Подготовка кампании по борьбе с коррупцией оказалась актуальной и для Урала. В циркулярном письме №5, обращенном ко всем секретарям волбюро и рядовым членам РКП(б), Челябинская губернская информационная тройка при губотделе ГПУ доверительно писала: «Всем нам хорошо известно, каких размеров достигло взяточничество во всех областях хозяйственной жизни республики».[1877]
Таким образом, внедрение во властные структуры для многих служило способом приспособления к новым условиям существования. При этом мизерность официального материального вознаграждения компенсировалась систематическим нарушением закона. Правда, подобная техника выживания была сопряжена с повышенным риском. Представители власти были на виду и при смене режимов оказывались первой жертвой гонений. В их разоблачении активно участвовало и само население, в том числе сводя личные счеты. Каждый из режимов стремился во имя собственного укрепления избавиться от ненадежных сотрудников и предпринимал регулярные чистки властных подразделений. Так, только за январь-февраль 1921 г. за халатное отношение к работе, пьянство, взяточничество, спекуляцию и другие должностные преступления к ответственности был привлечен 71 сотрудник Екатеринбургской губернской милиции, в том числе 32 коммуниста. В ночь на 27 июня 1921 г. в Троицке по обвинению в насилии над арестованными, взяточничестве и хищении вещественных доказательств был арестован весь личный состав уголовного розыска. В ноябре того же года из милиции Вотской области были изгнаны 125 человек.[1878]

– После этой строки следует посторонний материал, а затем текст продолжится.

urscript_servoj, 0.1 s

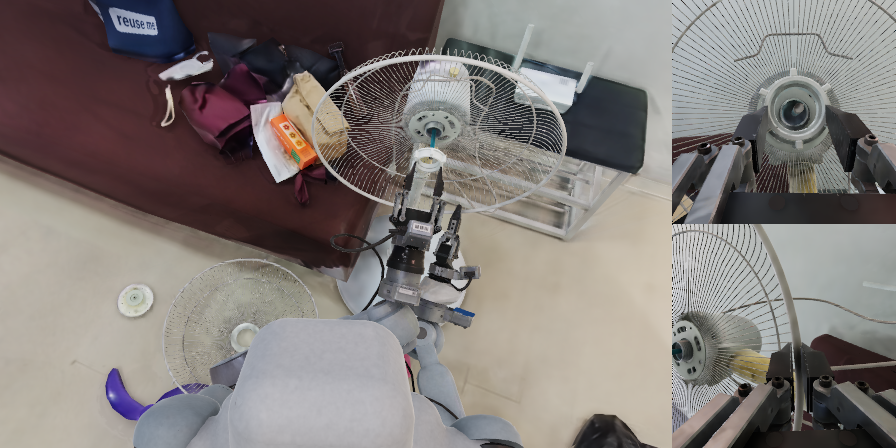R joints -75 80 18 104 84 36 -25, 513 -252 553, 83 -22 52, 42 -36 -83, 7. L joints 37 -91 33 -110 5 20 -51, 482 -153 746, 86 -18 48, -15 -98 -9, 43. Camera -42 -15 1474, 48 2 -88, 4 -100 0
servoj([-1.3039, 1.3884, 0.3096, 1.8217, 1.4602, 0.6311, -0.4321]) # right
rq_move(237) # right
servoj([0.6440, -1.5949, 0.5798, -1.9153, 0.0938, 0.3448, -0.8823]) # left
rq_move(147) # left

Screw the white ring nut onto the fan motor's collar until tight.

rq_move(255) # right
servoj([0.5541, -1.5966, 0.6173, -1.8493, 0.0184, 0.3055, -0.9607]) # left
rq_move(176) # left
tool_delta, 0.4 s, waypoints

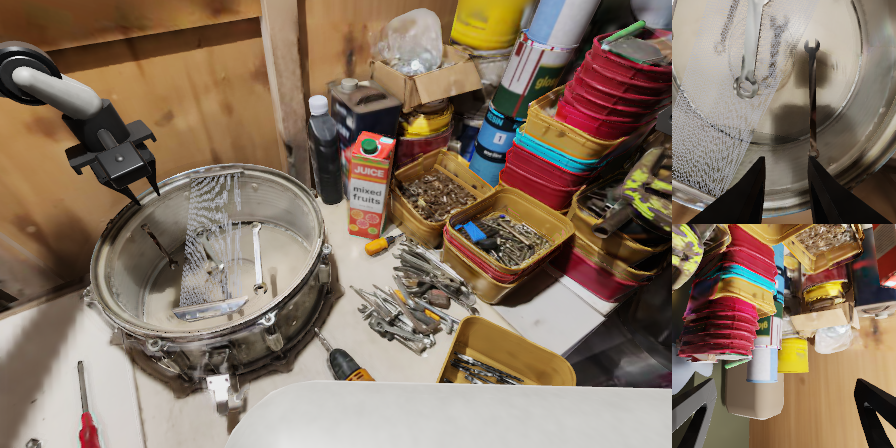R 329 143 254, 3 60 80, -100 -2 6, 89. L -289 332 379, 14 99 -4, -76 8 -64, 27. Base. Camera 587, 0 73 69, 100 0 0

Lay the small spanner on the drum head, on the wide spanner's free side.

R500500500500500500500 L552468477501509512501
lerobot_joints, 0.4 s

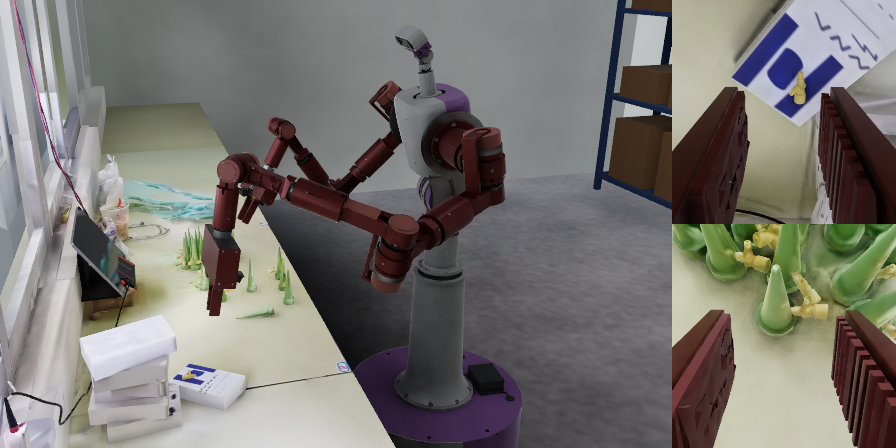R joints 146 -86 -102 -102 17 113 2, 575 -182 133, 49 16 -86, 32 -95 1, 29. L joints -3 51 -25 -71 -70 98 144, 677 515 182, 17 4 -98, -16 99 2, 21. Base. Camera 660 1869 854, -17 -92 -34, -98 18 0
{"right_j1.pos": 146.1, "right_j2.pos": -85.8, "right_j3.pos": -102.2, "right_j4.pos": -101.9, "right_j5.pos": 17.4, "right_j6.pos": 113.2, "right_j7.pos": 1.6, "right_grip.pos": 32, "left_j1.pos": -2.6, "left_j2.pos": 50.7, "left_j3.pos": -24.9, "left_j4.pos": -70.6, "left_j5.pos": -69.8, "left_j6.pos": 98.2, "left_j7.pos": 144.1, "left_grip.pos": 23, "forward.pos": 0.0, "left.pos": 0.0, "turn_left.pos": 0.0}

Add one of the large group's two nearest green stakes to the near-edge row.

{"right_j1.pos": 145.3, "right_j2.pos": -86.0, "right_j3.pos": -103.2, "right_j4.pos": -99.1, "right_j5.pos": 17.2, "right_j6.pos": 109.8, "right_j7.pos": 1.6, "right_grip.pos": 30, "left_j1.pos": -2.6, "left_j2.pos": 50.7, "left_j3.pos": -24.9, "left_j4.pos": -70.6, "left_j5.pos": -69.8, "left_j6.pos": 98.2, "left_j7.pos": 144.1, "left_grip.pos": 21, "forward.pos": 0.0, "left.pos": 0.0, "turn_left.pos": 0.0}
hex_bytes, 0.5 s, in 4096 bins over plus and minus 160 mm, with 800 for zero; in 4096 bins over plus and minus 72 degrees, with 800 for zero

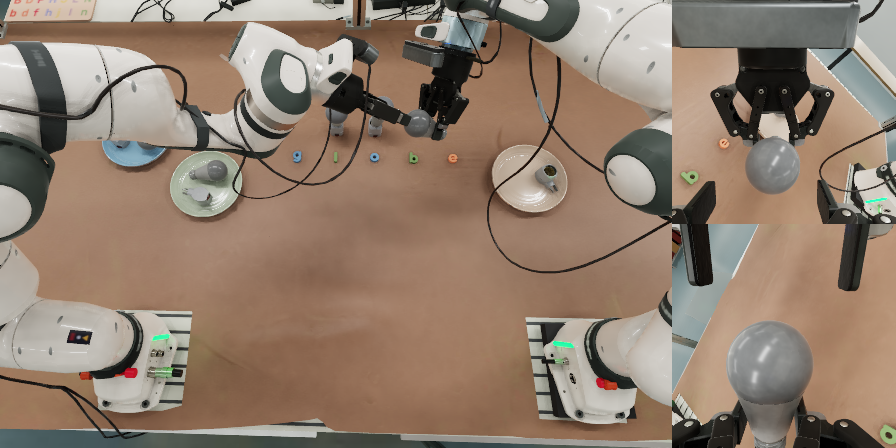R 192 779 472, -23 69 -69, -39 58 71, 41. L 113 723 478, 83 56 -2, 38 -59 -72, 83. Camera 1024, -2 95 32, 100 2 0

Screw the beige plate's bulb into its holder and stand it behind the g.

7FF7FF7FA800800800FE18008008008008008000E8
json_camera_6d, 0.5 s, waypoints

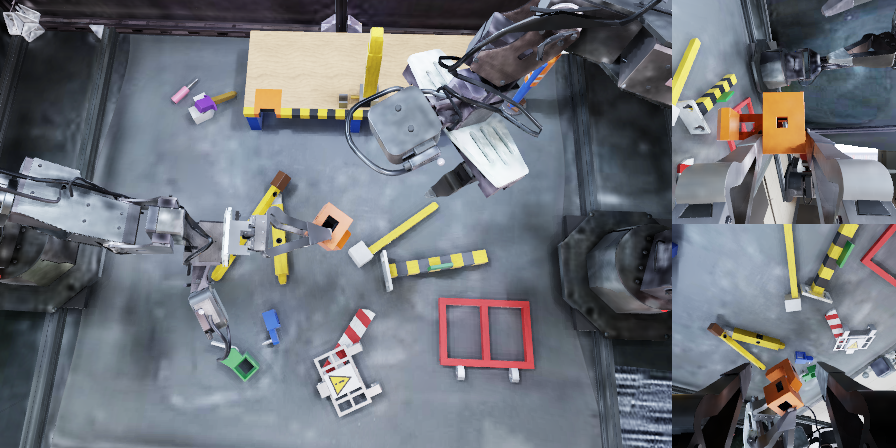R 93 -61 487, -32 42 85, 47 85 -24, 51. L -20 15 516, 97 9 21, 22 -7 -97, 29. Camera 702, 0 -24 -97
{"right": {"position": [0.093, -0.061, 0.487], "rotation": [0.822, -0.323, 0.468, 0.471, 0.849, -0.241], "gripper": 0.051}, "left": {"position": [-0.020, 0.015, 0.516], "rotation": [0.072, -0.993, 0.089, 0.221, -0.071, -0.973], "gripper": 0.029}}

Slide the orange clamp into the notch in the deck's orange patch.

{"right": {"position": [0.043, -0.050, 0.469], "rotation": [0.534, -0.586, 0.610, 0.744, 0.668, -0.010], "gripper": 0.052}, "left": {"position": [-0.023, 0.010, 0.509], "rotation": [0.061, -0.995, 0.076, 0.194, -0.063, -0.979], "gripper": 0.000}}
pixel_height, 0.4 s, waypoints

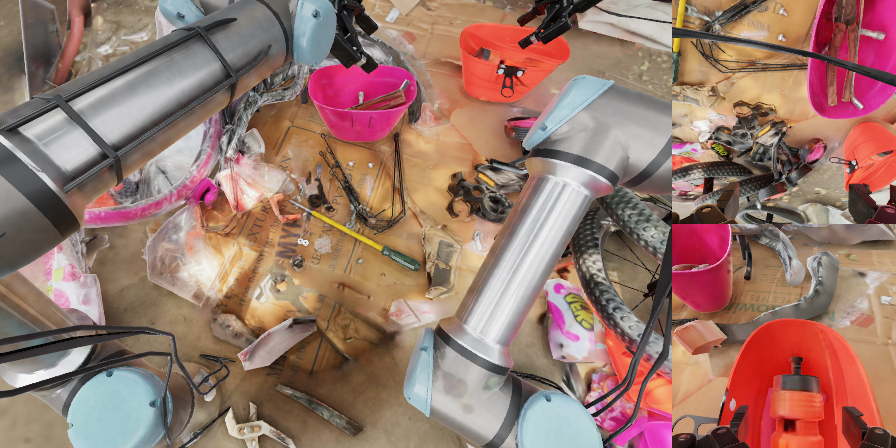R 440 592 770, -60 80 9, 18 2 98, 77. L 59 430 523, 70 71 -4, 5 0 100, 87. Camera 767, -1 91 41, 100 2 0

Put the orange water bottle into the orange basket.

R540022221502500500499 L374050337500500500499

Тем не менее, риск, видимо, считался оправданным, игра стоила свеч. Ни профилактические мероприятия, ни суровые санкции не могли остановить хронического злоупотребления властью в корыстных целях. Участие во власти позволяло не только выжить, но и выиграть от всероссийского разорения, не только переждать бедствие, но и благоденствовать — пусть с неясной перспективой — за счет других.
Популярной, хотя тоже отнюдь не безопасной модификацией приспособления к режимам было членство в близкой к власти партии. Этот феномен получил бурное развитие с самого начала революции 1917 г., вызывая тревогу старых работников социалистических и либеральных партий по поводу бурного притока совершенно случайных людей в их состав. Многие быстро смекнули, что вступление в партию дает шанс на участие в беспрецедентном по масштабам разделе кадрового «пирога». Первые партийные собрания в провинциальном захолустье весной 1917 г. порой представляли собой до наивности откровенные торги вокруг соблазнительных должностей. Характерный эпизод, произошедший на одном из первых собраний челябинских конституционных демократов, описал в свойственной ему стенографической манере К.Н. Теплоухов:
«"Желаю сделать заявление!" — "Пожалуйста!" — говорит председатель. — "Я так думаю, что надо убрать городского судью Судакова". Судаков — юрист с большим опытом, — знающий, беспристрастный. "Сообщите причины!" — просит председатель. "Причин никаких нет, а только он давно уже тут сидит!" — "А кем его заменить? — не тобой ли?" — раздается иронический вопрос из публики. "А хоть бы и мной! — не великое дело сидеть за столом да бумаги подписывать, какие писарь пишет!"» [1879]
По мере вытеснения конкурентов с политической сцены большевистская партия превратилась в своеобразный инструмент карьеристских вожделений. Засоренность РКП(б) людьми, пришедшими в нее из корыстных соображений, была постоянным предметом озабоченности партийного руководства и темой обсуждения на всех этажах партийной иерархии.
В июне 1917 г. В.И. Ленин писал, как о вполне естественном явлении, о том, что в большевистскую партию стремится «...тоскующий по своей хате и не видящий конца войны, иной раз прямо боящийся за свою шкуру человек...».[1880] Через три с половиной года после прихода большевиков к власти от былой оправдательной риторики не осталось и следа: в апреле 1921 г. В.И. Ленин видел одну из главных проблем советской, особенно провинциальной, действительности в «...злоупотреблениях примазавшихся к коммунистам старых чиновников, помещиков, буржуа и прочей сволочи, которая иногда совершает отвратительные бесчинства и безобразия, надругательства над крестьянством». По отношению к ним он предлагал «чистку террористическую» — «суд на месте и расстрел безоговорочно».[1881]
1878
ЦДООСО. Ф. 1. Оп. 1. Д. 262. Л. 36; ОГАЧО. Ф. 77. Оп. 1. Д. 344. Л. 151об.; Ижевская правда. 1921. 20 нояб.
1881
Он же: О продовольственном налоге (Значение новой политики и ее условия) // Там же. Т. 43. С. 234.